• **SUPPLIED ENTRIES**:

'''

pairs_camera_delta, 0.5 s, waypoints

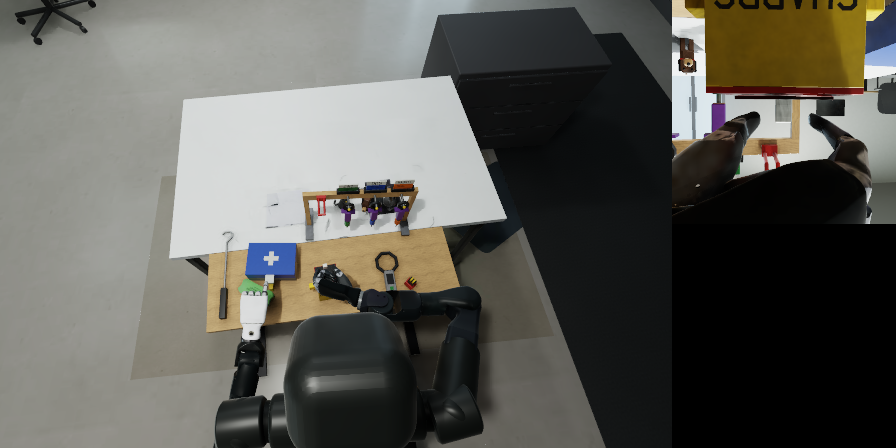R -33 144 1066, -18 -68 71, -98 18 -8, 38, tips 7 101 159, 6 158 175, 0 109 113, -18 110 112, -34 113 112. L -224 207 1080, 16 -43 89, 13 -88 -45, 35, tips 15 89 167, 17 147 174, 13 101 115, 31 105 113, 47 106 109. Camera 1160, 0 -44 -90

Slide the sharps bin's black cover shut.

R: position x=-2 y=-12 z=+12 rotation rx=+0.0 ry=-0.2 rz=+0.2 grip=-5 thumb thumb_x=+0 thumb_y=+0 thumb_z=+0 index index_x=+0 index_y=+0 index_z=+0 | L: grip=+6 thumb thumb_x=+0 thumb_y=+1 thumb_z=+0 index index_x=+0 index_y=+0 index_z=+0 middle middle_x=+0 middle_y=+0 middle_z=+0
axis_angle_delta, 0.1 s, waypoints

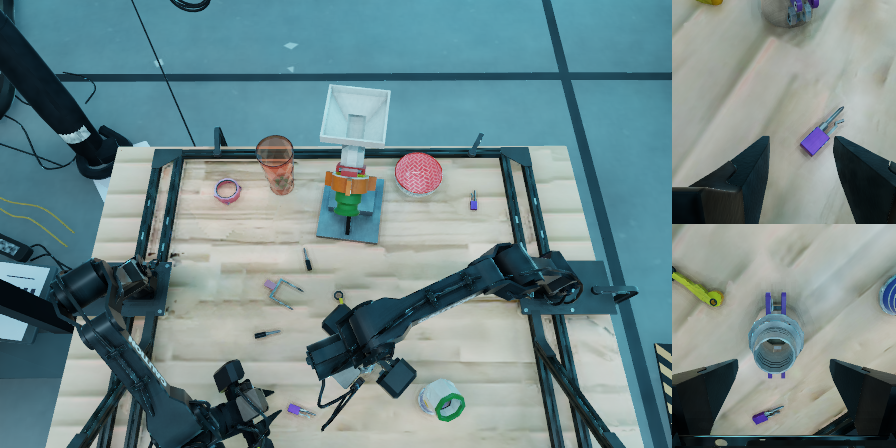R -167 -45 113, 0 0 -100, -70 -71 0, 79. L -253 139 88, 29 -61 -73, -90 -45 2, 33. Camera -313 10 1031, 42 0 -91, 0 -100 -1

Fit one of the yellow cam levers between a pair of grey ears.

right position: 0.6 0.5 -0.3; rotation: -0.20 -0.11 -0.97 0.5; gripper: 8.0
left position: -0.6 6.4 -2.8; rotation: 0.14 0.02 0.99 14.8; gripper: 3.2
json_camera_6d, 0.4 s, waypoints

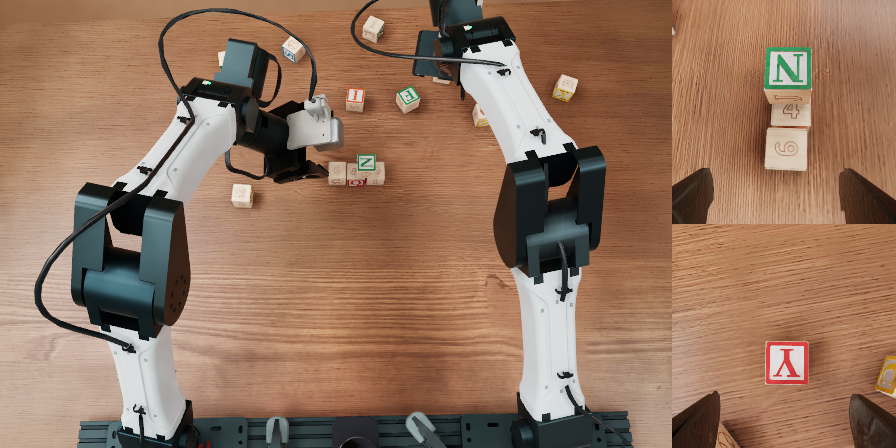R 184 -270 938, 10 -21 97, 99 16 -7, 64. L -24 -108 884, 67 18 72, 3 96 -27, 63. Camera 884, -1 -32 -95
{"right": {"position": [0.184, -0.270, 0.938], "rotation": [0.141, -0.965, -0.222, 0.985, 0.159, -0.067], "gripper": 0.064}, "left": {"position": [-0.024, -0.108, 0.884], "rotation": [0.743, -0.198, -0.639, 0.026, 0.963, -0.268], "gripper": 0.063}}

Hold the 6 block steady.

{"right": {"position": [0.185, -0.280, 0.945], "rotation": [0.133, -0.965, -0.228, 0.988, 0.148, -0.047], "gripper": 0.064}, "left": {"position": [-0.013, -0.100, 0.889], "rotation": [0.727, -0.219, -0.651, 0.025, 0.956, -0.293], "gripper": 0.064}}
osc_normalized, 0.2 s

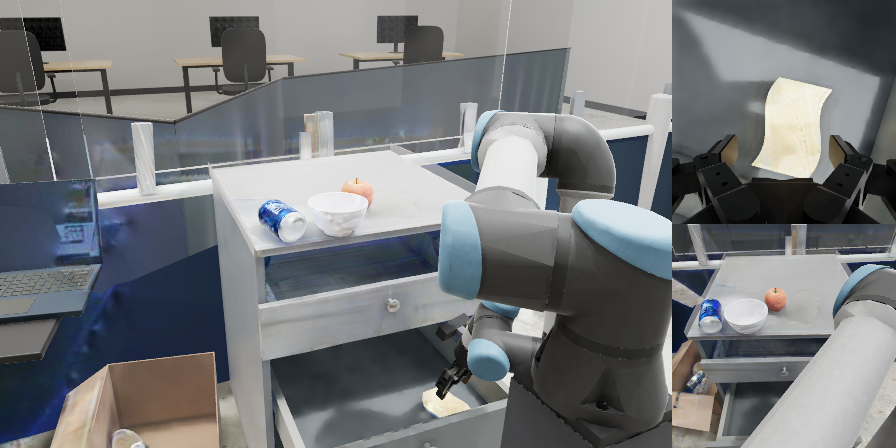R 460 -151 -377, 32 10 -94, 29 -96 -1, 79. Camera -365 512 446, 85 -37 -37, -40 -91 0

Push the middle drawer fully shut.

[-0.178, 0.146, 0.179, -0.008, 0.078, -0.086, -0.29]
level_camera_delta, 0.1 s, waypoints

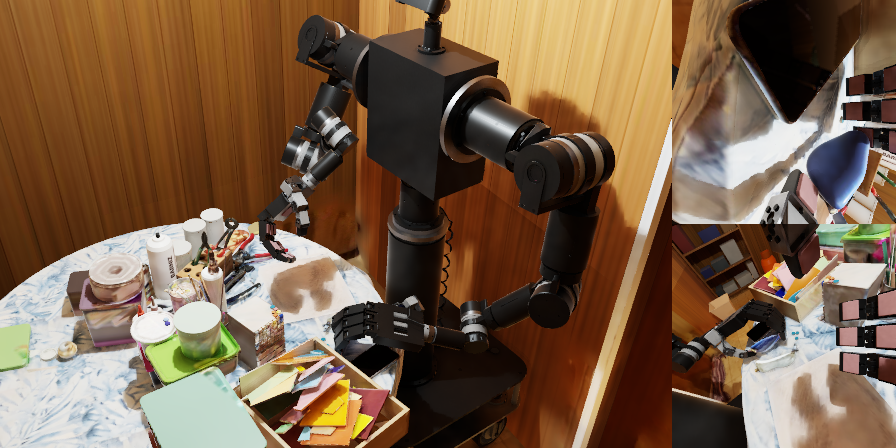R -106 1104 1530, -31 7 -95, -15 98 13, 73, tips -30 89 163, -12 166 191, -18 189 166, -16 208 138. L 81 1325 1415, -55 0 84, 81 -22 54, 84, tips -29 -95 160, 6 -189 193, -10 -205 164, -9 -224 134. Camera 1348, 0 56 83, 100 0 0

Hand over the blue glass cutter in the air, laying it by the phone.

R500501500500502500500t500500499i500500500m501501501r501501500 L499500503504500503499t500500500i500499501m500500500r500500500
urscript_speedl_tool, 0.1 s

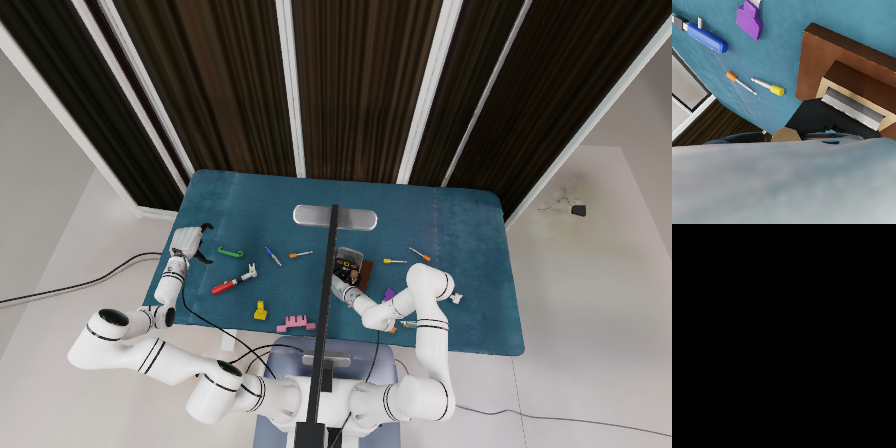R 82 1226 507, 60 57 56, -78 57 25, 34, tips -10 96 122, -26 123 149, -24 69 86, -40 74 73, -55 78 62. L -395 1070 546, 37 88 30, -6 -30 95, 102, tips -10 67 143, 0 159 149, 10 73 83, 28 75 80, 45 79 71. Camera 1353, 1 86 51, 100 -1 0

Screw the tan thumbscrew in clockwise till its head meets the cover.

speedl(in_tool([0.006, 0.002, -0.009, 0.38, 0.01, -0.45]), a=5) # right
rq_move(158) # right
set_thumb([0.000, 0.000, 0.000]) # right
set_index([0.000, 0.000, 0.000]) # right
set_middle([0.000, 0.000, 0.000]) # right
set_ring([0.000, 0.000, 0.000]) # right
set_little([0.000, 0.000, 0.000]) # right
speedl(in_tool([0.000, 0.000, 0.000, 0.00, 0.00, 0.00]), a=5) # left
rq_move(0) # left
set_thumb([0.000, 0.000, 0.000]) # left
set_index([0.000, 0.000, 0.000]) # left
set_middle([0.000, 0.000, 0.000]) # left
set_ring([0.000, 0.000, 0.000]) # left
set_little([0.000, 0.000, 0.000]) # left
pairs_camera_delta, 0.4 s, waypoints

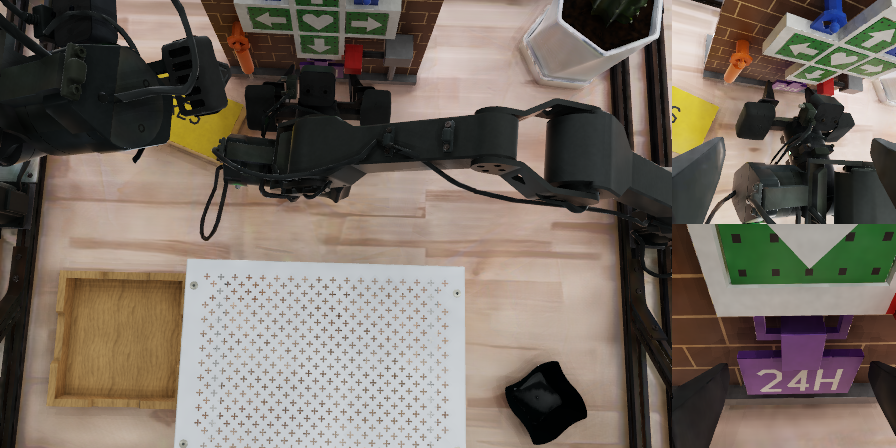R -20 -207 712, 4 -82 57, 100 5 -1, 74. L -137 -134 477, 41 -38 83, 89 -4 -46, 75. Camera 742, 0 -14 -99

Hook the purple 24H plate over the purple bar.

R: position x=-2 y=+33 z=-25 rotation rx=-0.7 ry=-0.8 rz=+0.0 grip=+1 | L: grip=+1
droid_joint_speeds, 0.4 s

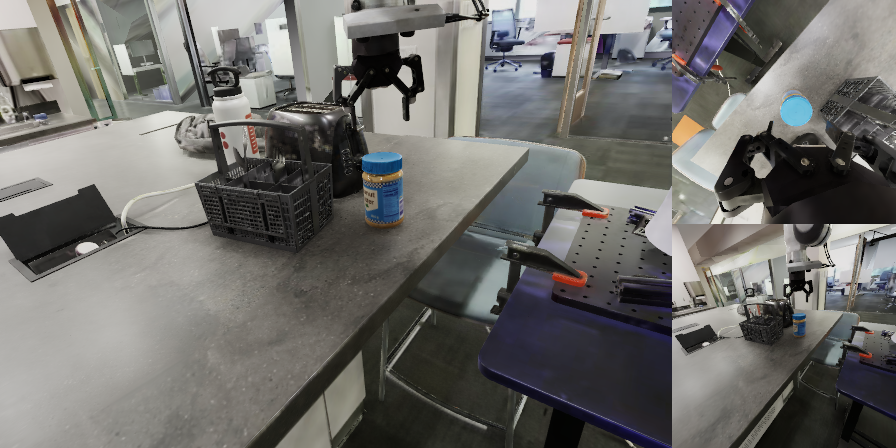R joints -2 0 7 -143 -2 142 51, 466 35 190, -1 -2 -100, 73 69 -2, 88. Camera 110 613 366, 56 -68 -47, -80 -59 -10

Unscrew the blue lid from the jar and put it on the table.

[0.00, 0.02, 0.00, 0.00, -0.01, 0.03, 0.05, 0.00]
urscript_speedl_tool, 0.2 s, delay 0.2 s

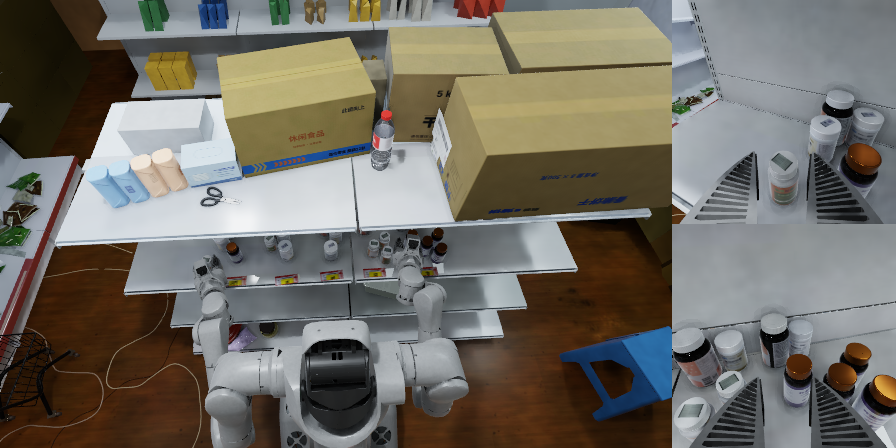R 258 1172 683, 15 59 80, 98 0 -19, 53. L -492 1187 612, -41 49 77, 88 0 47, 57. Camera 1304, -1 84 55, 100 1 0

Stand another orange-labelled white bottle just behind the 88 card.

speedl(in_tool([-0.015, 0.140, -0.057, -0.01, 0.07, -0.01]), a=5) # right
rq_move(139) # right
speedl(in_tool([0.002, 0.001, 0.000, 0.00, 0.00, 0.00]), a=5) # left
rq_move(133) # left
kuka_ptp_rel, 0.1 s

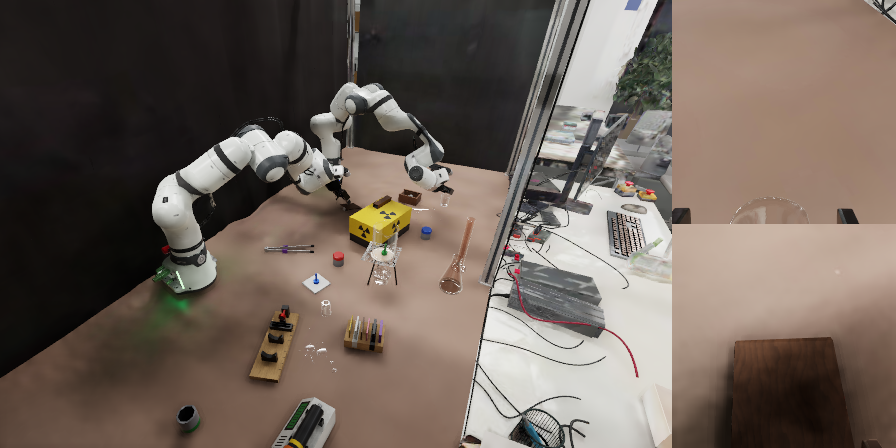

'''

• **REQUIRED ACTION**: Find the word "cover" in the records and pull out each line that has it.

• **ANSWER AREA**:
Slide the sharps bin's black cover shut.
Screw the tan thumbscrew in clockwise till its head meets the cover.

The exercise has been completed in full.